Allora, più che l’esito lineare di un processo di deindustrializzazione ben riuscito, l’immagine attuale della nuova conurbazione risulta dal prodotto temporaneo e visibile di cambiamenti in cui si mescolano spinte globali e caratteri locali, precisi orientamenti politici e declinazioni particolari. In cui le diverse forze in gioco seguono traiettorie e tempi diversi. In altre parole, percorsi di cambiamento così profondi non seguono strade determinabili a priori, nè tantomeno replicabili: la ricostruzione di un percorso coerente si realizza sempre a valle, cercando consequenzialità e linearità in processi segnati piuttosto da fratture e logiche eterogenee.

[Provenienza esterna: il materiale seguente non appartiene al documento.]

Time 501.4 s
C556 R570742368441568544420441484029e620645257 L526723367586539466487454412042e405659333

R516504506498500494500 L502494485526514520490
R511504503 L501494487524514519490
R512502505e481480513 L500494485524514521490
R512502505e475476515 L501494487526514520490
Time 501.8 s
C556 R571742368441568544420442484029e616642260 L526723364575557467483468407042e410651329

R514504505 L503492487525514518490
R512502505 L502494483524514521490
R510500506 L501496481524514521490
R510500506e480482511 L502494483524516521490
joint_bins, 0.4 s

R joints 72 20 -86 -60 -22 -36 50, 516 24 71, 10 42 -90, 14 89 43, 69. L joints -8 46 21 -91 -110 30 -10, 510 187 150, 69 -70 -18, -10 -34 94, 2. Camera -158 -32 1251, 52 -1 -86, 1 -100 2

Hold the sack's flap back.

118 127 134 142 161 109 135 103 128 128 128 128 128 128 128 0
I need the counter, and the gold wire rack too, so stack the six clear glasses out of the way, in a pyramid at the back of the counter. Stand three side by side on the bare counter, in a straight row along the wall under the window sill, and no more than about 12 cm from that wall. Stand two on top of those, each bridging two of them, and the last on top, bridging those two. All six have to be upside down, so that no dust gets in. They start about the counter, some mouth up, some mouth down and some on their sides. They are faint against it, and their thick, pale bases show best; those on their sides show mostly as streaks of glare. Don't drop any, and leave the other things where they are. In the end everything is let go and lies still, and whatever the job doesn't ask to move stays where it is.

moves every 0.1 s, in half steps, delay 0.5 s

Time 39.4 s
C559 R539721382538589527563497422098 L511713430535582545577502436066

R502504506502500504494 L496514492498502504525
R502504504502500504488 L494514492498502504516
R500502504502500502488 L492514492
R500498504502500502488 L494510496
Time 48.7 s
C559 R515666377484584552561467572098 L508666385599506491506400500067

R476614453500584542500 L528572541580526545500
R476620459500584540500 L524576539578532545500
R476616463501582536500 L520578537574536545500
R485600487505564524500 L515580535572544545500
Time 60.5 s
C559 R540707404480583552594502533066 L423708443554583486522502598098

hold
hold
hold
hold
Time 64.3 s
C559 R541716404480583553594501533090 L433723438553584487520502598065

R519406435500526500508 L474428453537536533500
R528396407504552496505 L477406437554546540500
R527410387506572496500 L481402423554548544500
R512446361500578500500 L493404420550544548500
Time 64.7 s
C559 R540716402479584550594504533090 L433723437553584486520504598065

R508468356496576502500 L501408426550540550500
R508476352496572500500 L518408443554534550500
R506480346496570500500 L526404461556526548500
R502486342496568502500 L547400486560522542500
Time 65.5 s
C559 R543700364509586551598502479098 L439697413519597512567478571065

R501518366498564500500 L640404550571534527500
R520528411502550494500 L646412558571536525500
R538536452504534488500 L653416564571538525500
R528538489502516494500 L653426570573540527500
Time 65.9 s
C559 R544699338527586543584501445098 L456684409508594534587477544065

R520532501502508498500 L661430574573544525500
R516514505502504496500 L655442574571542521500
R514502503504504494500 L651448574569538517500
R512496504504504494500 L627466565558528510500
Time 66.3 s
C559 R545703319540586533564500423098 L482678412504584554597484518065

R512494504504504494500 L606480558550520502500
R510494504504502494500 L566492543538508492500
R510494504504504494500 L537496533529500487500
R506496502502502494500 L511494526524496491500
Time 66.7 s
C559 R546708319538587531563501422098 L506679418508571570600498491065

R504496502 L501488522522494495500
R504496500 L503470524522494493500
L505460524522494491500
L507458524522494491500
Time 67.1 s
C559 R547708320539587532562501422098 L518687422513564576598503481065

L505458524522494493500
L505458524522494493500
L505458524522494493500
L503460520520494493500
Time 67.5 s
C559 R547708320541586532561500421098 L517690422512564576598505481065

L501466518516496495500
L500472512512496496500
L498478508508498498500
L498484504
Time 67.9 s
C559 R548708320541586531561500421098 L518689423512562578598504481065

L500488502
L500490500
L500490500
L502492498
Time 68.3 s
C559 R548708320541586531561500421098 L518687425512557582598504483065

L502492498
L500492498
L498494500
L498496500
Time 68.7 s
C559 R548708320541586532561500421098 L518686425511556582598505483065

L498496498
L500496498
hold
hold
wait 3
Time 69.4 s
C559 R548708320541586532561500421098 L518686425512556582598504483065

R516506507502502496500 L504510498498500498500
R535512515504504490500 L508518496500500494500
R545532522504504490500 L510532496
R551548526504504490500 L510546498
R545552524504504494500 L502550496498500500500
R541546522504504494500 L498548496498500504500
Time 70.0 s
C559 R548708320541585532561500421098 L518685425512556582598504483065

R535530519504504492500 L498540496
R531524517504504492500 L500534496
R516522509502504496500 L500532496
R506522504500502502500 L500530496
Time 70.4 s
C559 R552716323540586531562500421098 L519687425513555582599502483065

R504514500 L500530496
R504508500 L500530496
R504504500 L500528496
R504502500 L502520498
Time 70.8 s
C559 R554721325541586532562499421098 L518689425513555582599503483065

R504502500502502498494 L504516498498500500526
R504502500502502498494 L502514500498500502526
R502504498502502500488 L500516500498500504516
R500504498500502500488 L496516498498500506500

Il cambiamento più visibile e celebrato - in particolare, il recupero urbanistico dei waterfront e l’elaborazione di una immagine della città completamente nuova - ha le sue radici, come accenneremo nel paragrafo seguente, in un sodalizio tra l’azione del governo centrale, sostanzialmente ostile ai governi locali almeno all’inizio, e da capitali privati e statali; ma anche da organi interamente pubblici nati con scopi di gestione di un settore ben preciso, quello culturale, e che hanno poi in certa misura colmato la mancanza di una strategia più complessiva.
Per tracciare un percorso di sviluppo urbano, appare quindi importante considerare non solo i processi che hanno portato alla valorizzazione di alcune parti della città, ma anche quali siano stati i principali attori, e quali sistemi di relazioni si siano prodotti e affermati nel tempo; intendere l’esito come punto di partenza e pretesto.
L’obiettivo diventa quindi la comprensione di un “contesto interattivo, al quale vengono riconosciute complessità ed instabilità elevate” (Crosta, 2003).